Controller goes from running -> stopped, and requires UR driver restart

I have a robot setup with two UR5e arms running with a single ROS1 UR driver. The (repetitive) task being performed by the robot involves a set of 25 distinct actions between the two arms. Things work well for multiple iterations; at some point scaled_pos_joint_trajectory_controllers moves to stopped state, and cannot be restarted. I have tried to restart/respawn the controllers via controller_manager but none of these succeed; only a driver restart gets the controllers working again. Is there a way to restart controllers when they go to stopped state, that doesn’t involve driver restart?

$ rosrun controller_manager controller_manager list __ns:=left_arm
‘joint_state_controller’ - ‘hardware_interface::JointStateInterface’ ( running )
‘scaled_pos_joint_traj_controller’ - ‘scaled_controllers::ScaledPositionJointInterface’ ( stopped )
‘force_torque_sensor_controller’ - ‘hardware_interface::ForceTorqueSensorInterface’ ( running )

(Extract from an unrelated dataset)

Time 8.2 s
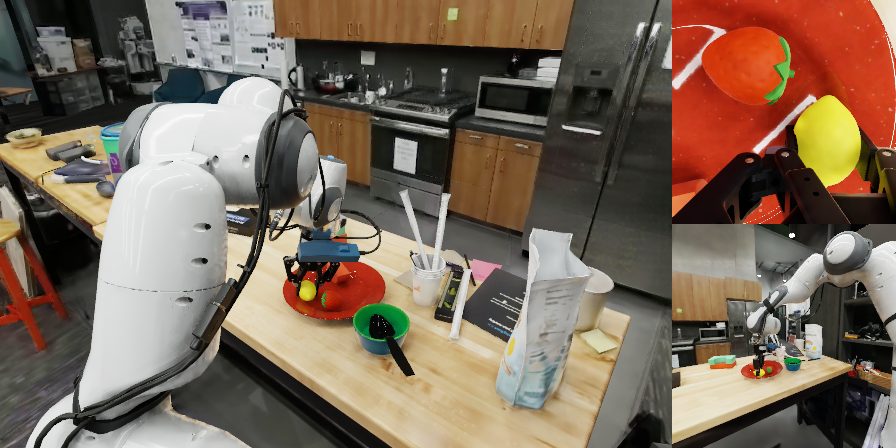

$ rosrun controller_manager controller_manager list __ns:=right_arm
‘joint_state_controller’ - ‘hardware_interface::JointStateInterface’ ( running )
‘scaled_pos_joint_traj_controller’ - ‘scaled_controllers::ScaledPositionJointInterface’ ( stopped )
‘force_torque_sensor_controller’ - ‘hardware_interface::ForceTorqueSensorInterface’ ( running )

$ rosrun controller_manager controller_manager start scaled_pos_joint_traj_controller __ns:=left_arm
Error when starting [‘scaled_pos_joint_traj_controller’] and stopping
$ rosrun controller_manager controller_manager start scaled_pos_joint_traj_controller __ns:=right_arm
Error when starting [‘scaled_pos_joint_traj_controller’] and stopping

$ rosrun controller_manager controller_manager unload scaled_pos_joint_traj_controller __ns:=left_arm
Unloaded ‘scaled_pos_joint_traj_controller’ successfully
$ rosrun controller_manager controller_manager spawn scaled_pos_joint_traj_controller __ns:=left_arm
Loaded ‘scaled_pos_joint_traj_controller’
Error when starting [‘scaled_pos_joint_traj_controller’] and stopping

Looking at the driver logs, the controller stops are correlated with socket send failure on reverse interface. I however don’t run the driver in a VM (unlike others who have reported this reverse interface issue); it runs in a docker container on Ubuntu 20.04. I have tried tuning TCP buffers, but this doesn’t fix the socket send failure.

Any help with resolving the controller restart issue and/or reverse interface issue is much appreciated. Please let me know if I need to provide additional information to help get to the bottom of this.

It is advised to use a PREEMPT_RT or lowlatency kernel in conjunction with the driver. See Universal_Robots_ROS_Driver/real_time_benchmarking.md at 60f08359f6484d1671e12bab6e01fc49eb0fadc8 · UniversalRobots/Universal_Robots_ROS_Driver · GitHub for details.